From a strategy point of view, Maginn says, firms need to determine in advance what they want to get out of social networking and what's possible based on the regulations imposed on the financial services industry.

He says there are two different ways a firm can use social media: internally or externally, although these are not mutually exclusive, "Are you going to deal with your clients and your prospects? Are you going to deal with people within the firm? Or do you want to concentrate on both at once?"

Although no one has yet been able to calculate the return on investment (ROI) of social networking, Maginn says that there have been some "great examples" of companies benefiting from the use of social networking on an internal basis.

"We saw that Network World and IntranetBlog both noted that T. Rowe Price was using a series of wikis and RSS feeds, as well as some additional social media elements for training employees," he says. "They have a group of people come in each year during tax season, and found that they were answering the same questions over and over again."

So they built a Wikipedia-style resource with input from the group as questions came up. Then employees were able to subscribe to it and research certain topics through RSS feeds. Maginn says the project reduced the time and effort used to train these people.

"I think the collaborative effects and the efficiency can be dramatic," Maginn says.

Still, everyone seems to agree that social media is in its infancy, and some networking sites have lost steam or folded while others continue to jockey for top position.

"We are looking closely at this channel but don't have any solid plans yet because it's changing so fast. There are so many new things coming and going," says Ken Yarbrough, senior vice president and Director of Retirement Strategies at Atlanta-based SunTrust Banks, Inc.

Yarbrough has been keeping his eye in particular on retirement and boomer-related sites.

"Some of the statistics are incredibly appealing," he says. "For instance, the fastest growing segment of Facebook users is 50-plus." But Yarbrough says there's still a lot of uncertainty. "There doesn't seem to be a clear leader; there doesn't seem to be a clear place where people are going for retirement information."

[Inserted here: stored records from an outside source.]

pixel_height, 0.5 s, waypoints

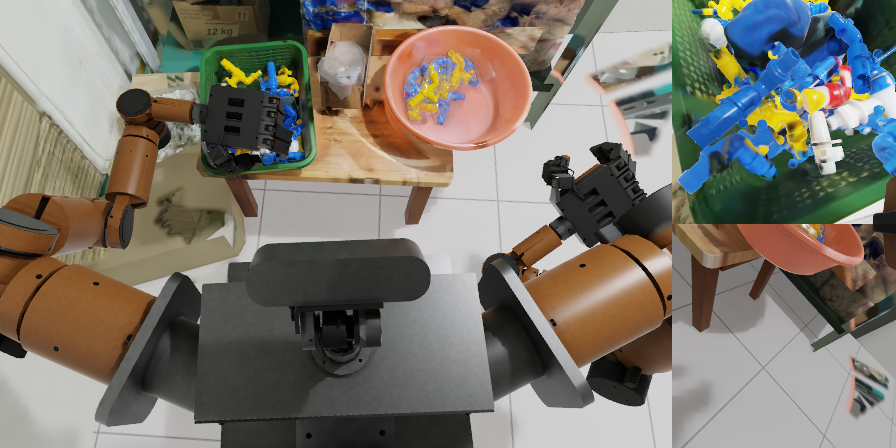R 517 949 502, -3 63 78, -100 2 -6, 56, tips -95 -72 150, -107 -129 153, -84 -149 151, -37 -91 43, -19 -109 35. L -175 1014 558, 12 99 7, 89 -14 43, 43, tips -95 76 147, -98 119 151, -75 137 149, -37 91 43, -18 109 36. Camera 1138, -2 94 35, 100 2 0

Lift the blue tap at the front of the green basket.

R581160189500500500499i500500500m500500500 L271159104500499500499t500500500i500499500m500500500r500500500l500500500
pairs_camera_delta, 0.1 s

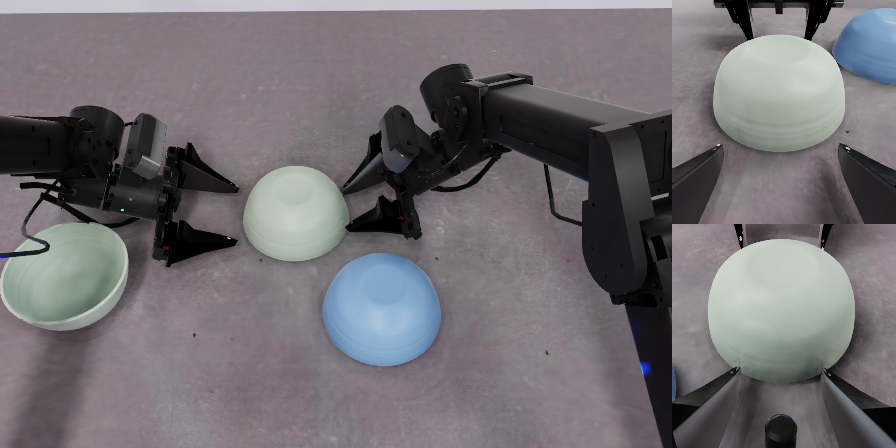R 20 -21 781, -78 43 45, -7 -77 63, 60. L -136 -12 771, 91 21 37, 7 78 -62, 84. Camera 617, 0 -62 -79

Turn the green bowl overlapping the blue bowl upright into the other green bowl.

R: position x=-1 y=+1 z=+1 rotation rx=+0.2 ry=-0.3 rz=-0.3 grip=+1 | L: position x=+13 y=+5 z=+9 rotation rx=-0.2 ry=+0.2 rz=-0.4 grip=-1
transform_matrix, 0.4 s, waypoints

He says there are definitely compliance issues to address as well. "It's very hard to do any kind of 'know your customer' vetting because you don't know who you're talking to."

Check with you bank or broker/dealer to find out if there is a policy regarding the use of social media. SEC and FINRA guidelines can impact how you conduct business through these sites.

Kip Gregory

Yarbrough also notes that "there's been a lot of pushback—on Facebook particularly—when companies have tried to do a 'sales job' on Facebook users." So SunTrust has purposely stayed away from any communication that might cause such a backlash.

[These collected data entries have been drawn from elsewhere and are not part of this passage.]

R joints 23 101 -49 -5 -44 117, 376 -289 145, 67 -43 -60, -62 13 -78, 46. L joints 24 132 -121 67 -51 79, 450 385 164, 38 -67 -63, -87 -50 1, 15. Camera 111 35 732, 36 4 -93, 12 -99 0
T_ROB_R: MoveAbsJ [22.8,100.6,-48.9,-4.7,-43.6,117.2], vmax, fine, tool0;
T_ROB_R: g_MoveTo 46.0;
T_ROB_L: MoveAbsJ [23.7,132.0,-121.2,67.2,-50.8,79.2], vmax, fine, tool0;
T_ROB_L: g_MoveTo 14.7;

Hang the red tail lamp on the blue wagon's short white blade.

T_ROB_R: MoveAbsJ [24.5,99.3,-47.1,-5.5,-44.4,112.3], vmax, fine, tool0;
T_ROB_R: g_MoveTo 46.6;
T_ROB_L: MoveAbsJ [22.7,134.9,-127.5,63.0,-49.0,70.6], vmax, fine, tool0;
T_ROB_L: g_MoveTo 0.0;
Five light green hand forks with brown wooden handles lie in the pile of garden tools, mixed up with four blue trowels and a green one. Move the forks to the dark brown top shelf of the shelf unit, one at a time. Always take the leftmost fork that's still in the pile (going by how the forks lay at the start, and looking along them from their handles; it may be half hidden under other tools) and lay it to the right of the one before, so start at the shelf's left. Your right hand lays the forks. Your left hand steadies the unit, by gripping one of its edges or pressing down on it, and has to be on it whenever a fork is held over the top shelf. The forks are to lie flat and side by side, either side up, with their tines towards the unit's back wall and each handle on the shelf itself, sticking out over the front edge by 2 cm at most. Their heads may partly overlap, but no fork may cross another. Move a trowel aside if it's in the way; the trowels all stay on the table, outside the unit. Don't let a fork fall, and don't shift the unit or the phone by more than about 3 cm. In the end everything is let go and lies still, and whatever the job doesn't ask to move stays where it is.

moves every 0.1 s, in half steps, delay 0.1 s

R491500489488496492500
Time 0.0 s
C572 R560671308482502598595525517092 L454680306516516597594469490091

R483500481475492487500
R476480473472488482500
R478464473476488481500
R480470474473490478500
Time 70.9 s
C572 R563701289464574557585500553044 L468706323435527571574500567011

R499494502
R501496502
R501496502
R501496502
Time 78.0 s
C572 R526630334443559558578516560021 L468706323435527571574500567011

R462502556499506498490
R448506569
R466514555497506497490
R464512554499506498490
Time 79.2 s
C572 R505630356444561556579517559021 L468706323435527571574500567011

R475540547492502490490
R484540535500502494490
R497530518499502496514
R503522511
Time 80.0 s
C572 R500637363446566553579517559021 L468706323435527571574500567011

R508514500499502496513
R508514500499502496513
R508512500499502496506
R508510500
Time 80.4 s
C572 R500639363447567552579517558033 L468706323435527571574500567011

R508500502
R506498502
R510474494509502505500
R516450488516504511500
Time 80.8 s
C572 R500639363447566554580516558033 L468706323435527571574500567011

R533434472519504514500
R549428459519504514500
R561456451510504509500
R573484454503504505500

Does he think social media might be advantageous as a way to attract the Generation X and Y populations? "Yes, I do. I see benefit in going after the boomer generation as well. I think that they are very much a wired community. We use email and other online tools to reach that community," he says.

Social networking, too, has spawned a powerful "viral word of mouth" that could have implications for financial advisors as well. If you are a good financial services provider or a good advisor—or a bad one—that information will start showing up in blogs and on other sites, Yarbrough explains.

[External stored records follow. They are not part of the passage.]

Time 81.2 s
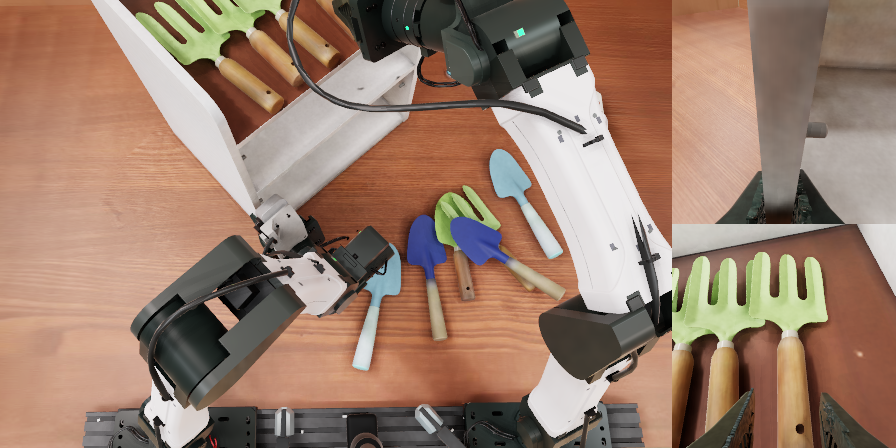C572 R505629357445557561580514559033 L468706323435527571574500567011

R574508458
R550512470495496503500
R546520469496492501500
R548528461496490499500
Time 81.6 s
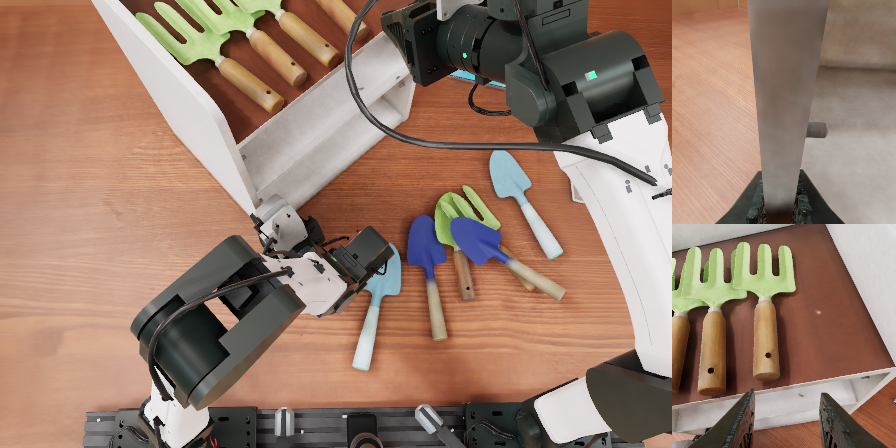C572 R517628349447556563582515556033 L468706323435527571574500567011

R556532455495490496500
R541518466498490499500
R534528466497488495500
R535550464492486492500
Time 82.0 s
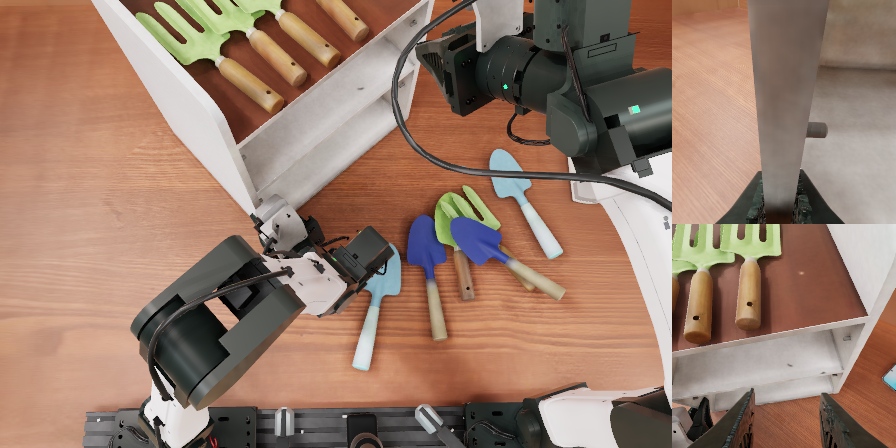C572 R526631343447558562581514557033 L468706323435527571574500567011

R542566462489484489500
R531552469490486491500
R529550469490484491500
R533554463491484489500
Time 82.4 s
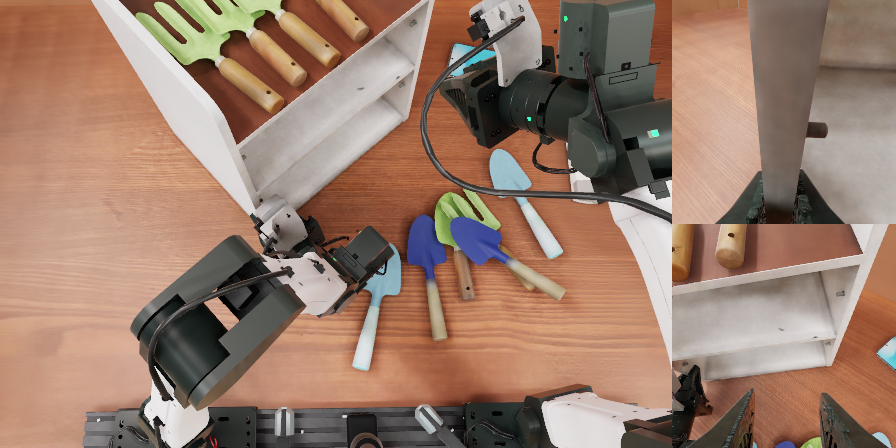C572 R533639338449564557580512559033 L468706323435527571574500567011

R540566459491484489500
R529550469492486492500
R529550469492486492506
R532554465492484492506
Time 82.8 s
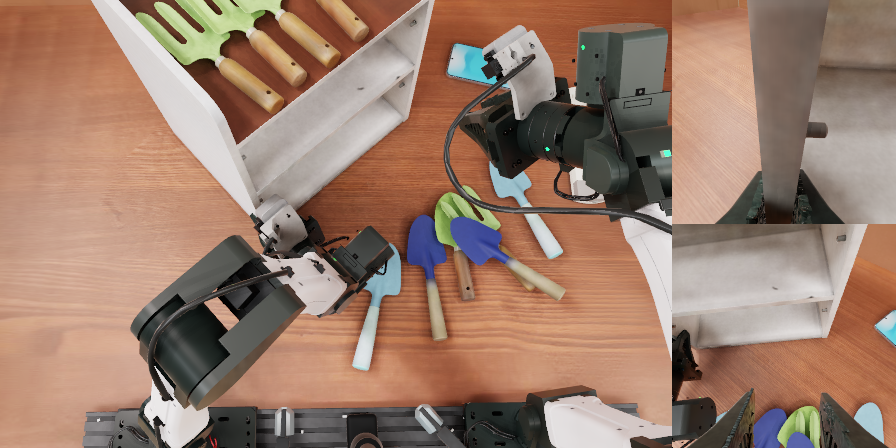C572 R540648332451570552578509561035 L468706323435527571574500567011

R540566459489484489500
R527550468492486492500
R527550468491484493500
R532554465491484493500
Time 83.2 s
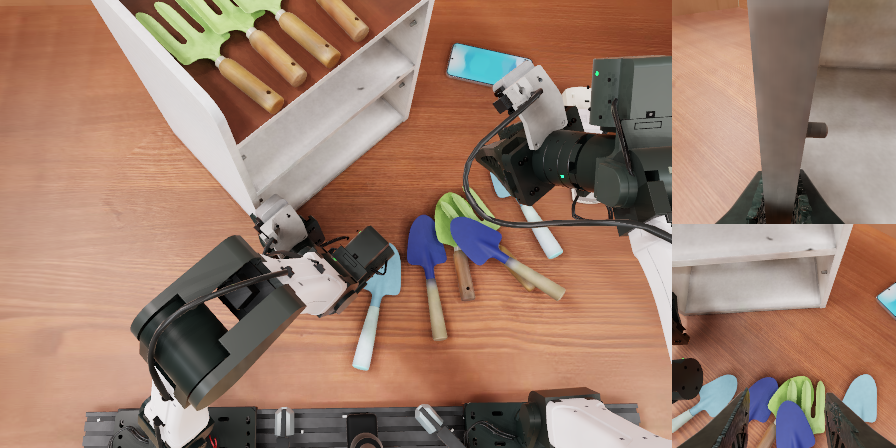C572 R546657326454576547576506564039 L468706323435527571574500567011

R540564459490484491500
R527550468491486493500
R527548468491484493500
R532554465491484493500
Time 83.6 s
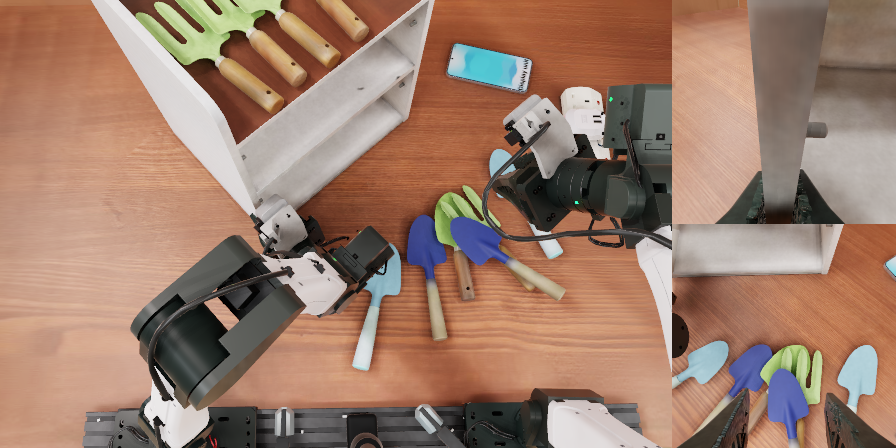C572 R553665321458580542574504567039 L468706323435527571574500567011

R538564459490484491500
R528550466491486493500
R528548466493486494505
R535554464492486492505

In the meantime, he continues to talk to peers and competitors. "Everybody's trying to figure out what's the right way to do this or how to do this. And I haven't heard of anybody yet who's cracked the code."

Corporate Insight's Maginn suggests a more aggressive approach. "A firm can't keep their head in the sand about this. They really need to come up with a strategy and do it soon. They need to get out there and start monitoring it at the very least."

He says firms can continue to develop their strategies over time because "there's still a huge learning curve for everyone."